The U-haul door shut with a creak; all our worldly possessions were inside. The gaudy peach hand-me-down couch, the scrappy coffee table that had been colored with crayons and lacquered to perfection, the pseudo-water bed with the water weenies that we slung over our shoulders to carry to the truck, and the rabbit hutch.
I said a silent prayer for the hole in the carpet. The one I'd spent hours gluing back together, piece by individual carpet piece. If the repair didn't hold we would lose our security deposit; all the money we had to our name. The money we needed for our move. Mr. Wendall was a costly stray. But how could one say to no to those big rabbit ears and that chocolate chip butt?
The three of us traveled up the I-5; my boyfriend, myself and our strapping mulatto friend, Tom, who'd volunteered to help us move. I don't remember where we put Mr. Wendall. He must've been at my feet. And the bird. Did we still have a bird? Yes. Yes we did. Because our cockatiel didn't die until our honeymoon. So, really, it was the five of us; three humans, a rabbit and a bird; abandoning California and heading for Eugene, Oregon.
I had a degree but no job. My boyfriend had no job and no degree. But he'd been accepted to the University of Oregon; he was 26. A veritable old man off to try his hand at education.

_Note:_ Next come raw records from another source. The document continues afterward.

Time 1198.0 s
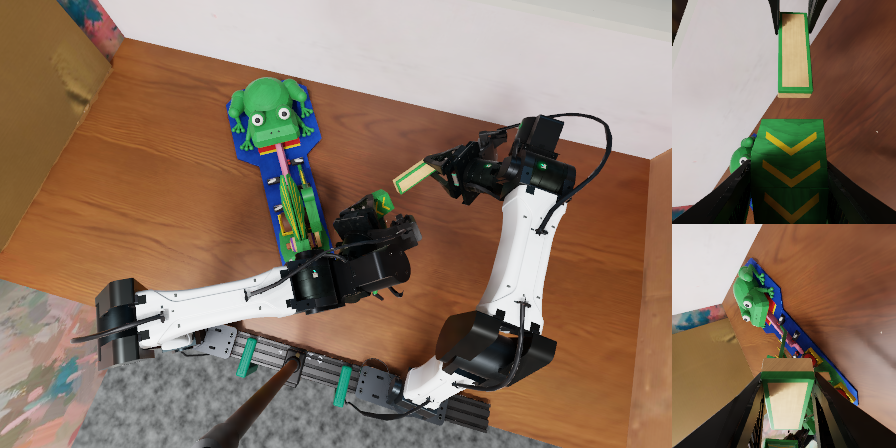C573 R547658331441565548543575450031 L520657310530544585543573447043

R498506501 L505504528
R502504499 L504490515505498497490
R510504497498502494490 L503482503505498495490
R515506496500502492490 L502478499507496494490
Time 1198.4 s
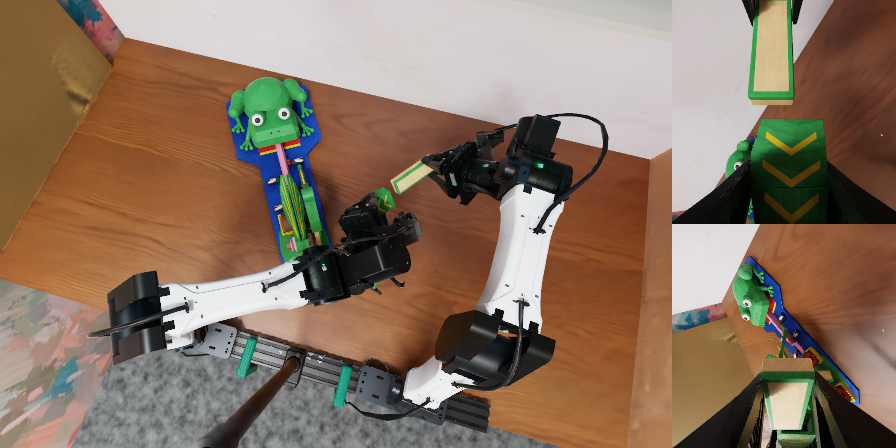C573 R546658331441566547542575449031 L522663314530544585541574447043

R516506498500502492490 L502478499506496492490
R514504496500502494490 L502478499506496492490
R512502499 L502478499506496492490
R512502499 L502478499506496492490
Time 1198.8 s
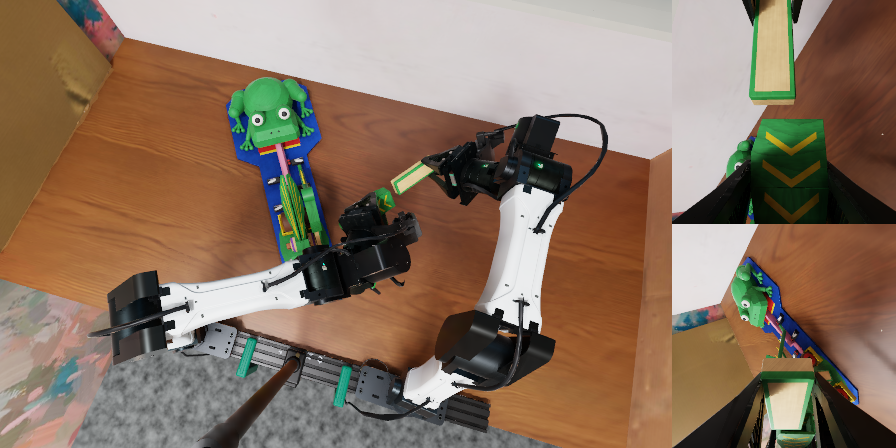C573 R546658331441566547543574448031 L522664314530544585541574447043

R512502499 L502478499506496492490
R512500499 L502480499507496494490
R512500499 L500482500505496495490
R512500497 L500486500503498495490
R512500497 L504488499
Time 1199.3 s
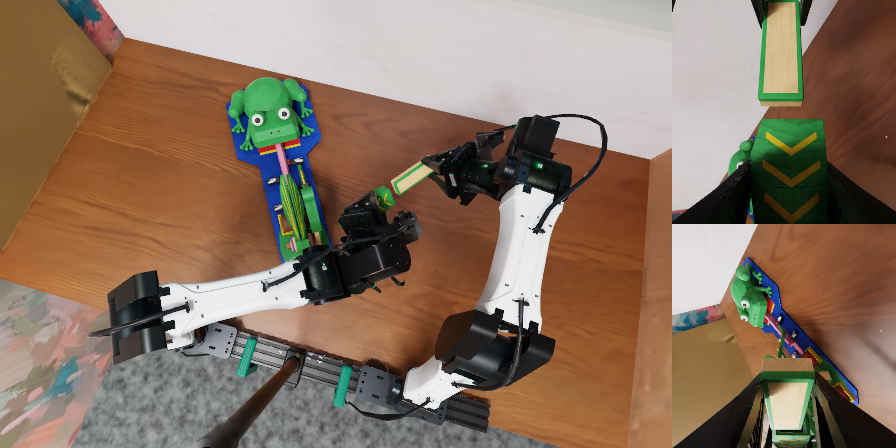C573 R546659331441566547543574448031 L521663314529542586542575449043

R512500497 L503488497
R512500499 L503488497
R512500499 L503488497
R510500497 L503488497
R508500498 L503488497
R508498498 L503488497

We'd rented a place across from the fairgrounds; in a pepto bismol pink triplex. Our landlord lived in the front unit. He was a runner. Our landlord ran and ran until his toenails turned black and peeled off his feet. I never saw the man in shoes. This barefoot man in the bright pink house also grew roses. He gave me permission to pick them. But only if I agreed to cut the stem just so. I never dared pluck a rose; I was afraid of cutting it wrong. And then the man might come for my toenails. And what would I do then?
The fair came to town the day we moved. Every afternoon thunder storms rolled in; they arrived on cue if they'd checked their watches and consulted their schedules. I stood in the open garage petting the rabbit. The air was ripe with electricity when the storm came and the hair on the back of my neck rose to attention. And the ferris wheel. It kept going. It kept whirling around and around and around; even after being struck. This lightning. Was it a sign? And if so; was it good or bad? I was curious, yes, but not curious enough for a trip to the library (the internet had yet to fall into my pocket). So I called the lightning a sign but did not assign it a polarity. It was what it was.

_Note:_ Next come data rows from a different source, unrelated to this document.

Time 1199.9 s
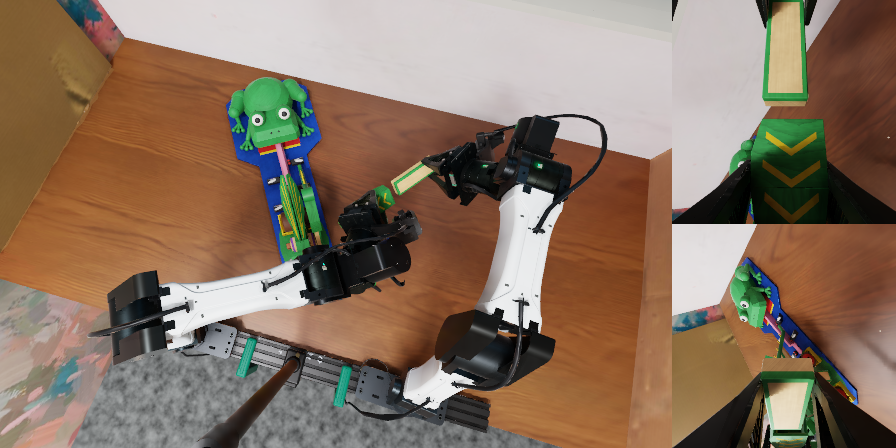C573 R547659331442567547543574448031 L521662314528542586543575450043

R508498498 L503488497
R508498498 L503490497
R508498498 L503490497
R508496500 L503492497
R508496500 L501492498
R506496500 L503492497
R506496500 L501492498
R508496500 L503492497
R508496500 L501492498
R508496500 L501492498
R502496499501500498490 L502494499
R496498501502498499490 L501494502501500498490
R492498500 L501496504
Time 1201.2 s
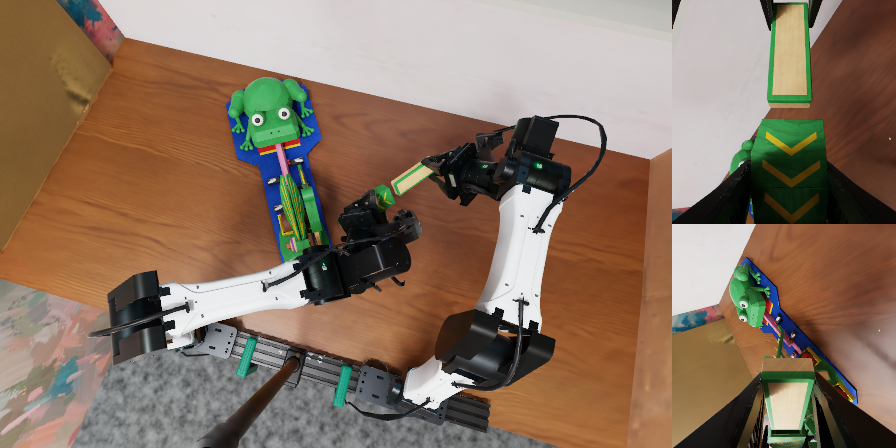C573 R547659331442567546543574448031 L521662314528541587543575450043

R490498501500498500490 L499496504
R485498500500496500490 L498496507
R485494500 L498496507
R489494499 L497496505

My boyfriend went to school. And I worked a series of odd jobs. I wrapped candles in a candle factory. I wiped bottoms in a nursing home. And then I was hired as a veterinary assistant. My new boss was an eccentric red-haired woman named Rena. She didn't believe in electricians and wired her own house. She'd been married -- but not for long. She kept baby goats in her car. And she was a one woman veterinary show. If you'd ask me now I'd tell you she had ADHD. But I was young and didn't know about those things back then. Rena hired me on the spot without bothering to ask about my experience (I had none).

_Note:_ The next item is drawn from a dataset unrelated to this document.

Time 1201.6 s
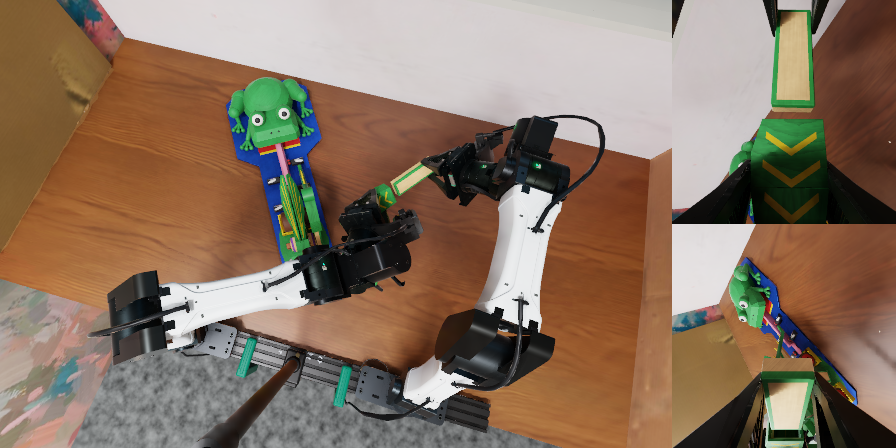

My first task was to bathe a 20 pound cat. I was allergic to cats. I'd never owned one and had no idea how to handle the yowling writhing mass in front of me. And yet somehow I survived (as did the cat). And there, in that strip mall in the rain, I was inaugurated into the world that would dominate my life for the next 20 years. The world of veterinary medicine.
Now I am a doctor (a DVM) and I have a clinic of my own. I would love to own goats but my neighbors would complain. I've filled my life with chickens and dogs and cats and, yes, a rabbit. All because I was brave enough to climb into that U-Haul and take a one-way trip. A trip to the rest of my life.